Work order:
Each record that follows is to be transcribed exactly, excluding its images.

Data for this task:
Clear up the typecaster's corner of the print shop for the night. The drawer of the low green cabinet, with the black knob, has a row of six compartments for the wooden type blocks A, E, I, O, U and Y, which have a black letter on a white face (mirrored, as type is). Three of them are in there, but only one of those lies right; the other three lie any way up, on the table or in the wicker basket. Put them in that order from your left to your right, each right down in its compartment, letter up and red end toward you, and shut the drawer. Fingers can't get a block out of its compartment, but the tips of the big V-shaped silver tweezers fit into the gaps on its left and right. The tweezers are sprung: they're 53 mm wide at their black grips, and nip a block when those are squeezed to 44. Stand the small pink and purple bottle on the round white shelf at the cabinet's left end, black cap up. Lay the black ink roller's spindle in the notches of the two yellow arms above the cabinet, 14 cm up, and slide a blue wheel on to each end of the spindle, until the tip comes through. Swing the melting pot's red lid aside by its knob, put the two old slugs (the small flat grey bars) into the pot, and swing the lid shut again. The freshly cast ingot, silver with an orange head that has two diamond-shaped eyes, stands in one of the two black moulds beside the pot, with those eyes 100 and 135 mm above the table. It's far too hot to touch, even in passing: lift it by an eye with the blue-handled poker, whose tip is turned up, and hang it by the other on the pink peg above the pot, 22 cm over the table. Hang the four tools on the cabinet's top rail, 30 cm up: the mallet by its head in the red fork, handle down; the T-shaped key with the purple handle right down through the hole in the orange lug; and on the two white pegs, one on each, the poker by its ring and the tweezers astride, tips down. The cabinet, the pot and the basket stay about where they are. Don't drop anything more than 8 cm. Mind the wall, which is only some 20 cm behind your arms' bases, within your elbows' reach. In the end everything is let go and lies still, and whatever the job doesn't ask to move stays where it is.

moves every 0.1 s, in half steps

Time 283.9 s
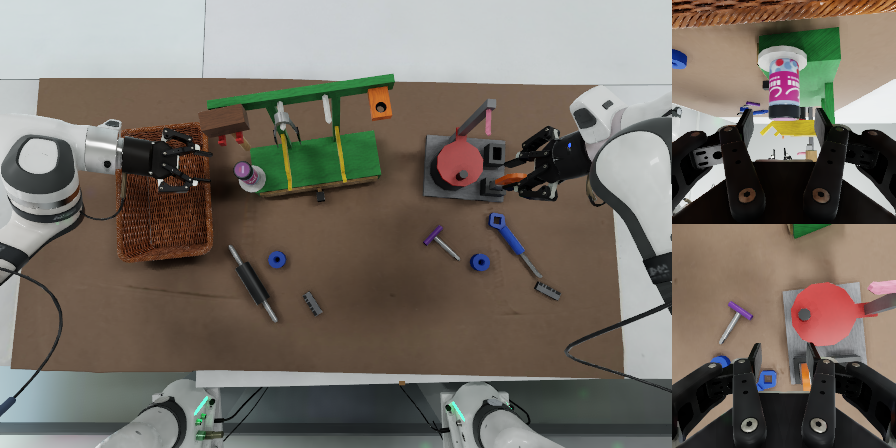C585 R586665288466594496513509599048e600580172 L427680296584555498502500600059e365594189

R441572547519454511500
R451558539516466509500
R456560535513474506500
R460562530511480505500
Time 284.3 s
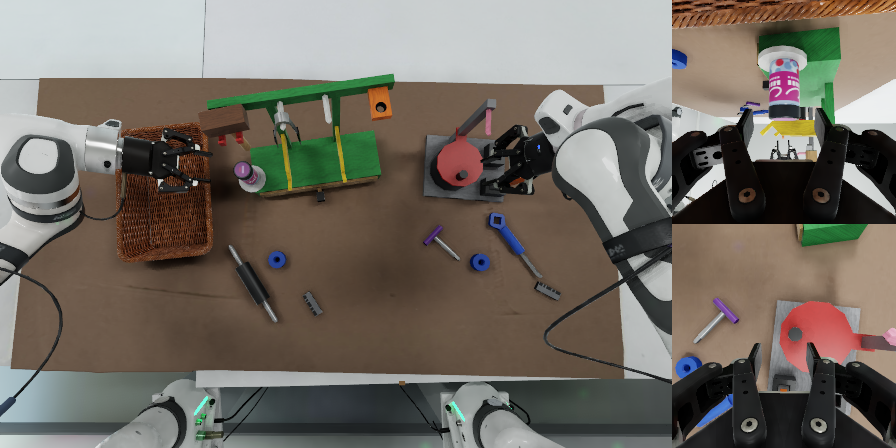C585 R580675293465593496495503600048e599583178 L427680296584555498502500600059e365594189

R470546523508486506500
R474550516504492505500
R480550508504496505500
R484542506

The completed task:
Clear up the typecaster's corner of the print shop for the night. The drawer of the low green cabinet, with the black knob, has a row of six compartments for the wooden type blocks A, E, I, O, U and Y, which have a black letter on a white face (mirrored, as type is). Three of them are in there, but only one of those lies right; the other three lie any way up, on the table or in the wicker basket. Put them in that order from your left to your right, each right down in its compartment, letter up and red end toward you, and shut the drawer. Fingers can't get a block out of its compartment, but the tips of the big V-shaped silver tweezers fit into the gaps on its left and right. The tweezers are sprung: they're 53 mm wide at their black grips, and nip a block when those are squeezed to 44. Stand the small pink and purple bottle on the round white shelf at the cabinet's left end, black cap up. Lay the black ink roller's spindle in the notches of the two yellow arms above the cabinet, 14 cm up, and slide a blue wheel on to each end of the spindle, until the tip comes through. Swing the melting pot's red lid aside by its knob, put the two old slugs (the small flat grey bars) into the pot, and swing the lid shut again. The freshly cast ingot, silver with an orange head that has two diamond-shaped eyes, stands in one of the two black moulds beside the pot, with those eyes 100 and 135 mm above the table. It's far too hot to touch, even in passing: lift it by an eye with the blue-handled poker, whose tip is turned up, and hang it by the other on the pink peg above the pot, 22 cm over the table. Hang the four tools on the cabinet's top rail, 30 cm up: the mallet by its head in the red fork, handle down; the T-shaped key with the purple handle right down through the hole in the orange lug; and on the two white pegs, one on each, the poker by its ring and the tweezers astride, tips down. The cabinet, the pot and the basket stay about where they are. Don't drop anything more than 8 cm. Mind the wall, which is only some 20 cm behind your arms' bases, within your elbows' reach. In the end everything is let go and lies still, and whatever the job doesn't ask to move stays where it is.

moves every 0.1 s, in half steps

Time 283.9 s
C585 R586665288466594496513509599048e600580172 L427680296584555498502500600059e365594189

R441572547519454511500
R451558539516466509500
R456560535513474506500
R460562530511480505500
Time 284.3 s
C585 R580675293465593496495503600048e599583178 L427680296584555498502500600059e365594189

R470546523508486506500
R474550516504492505500
R480550508504496505500
R484542506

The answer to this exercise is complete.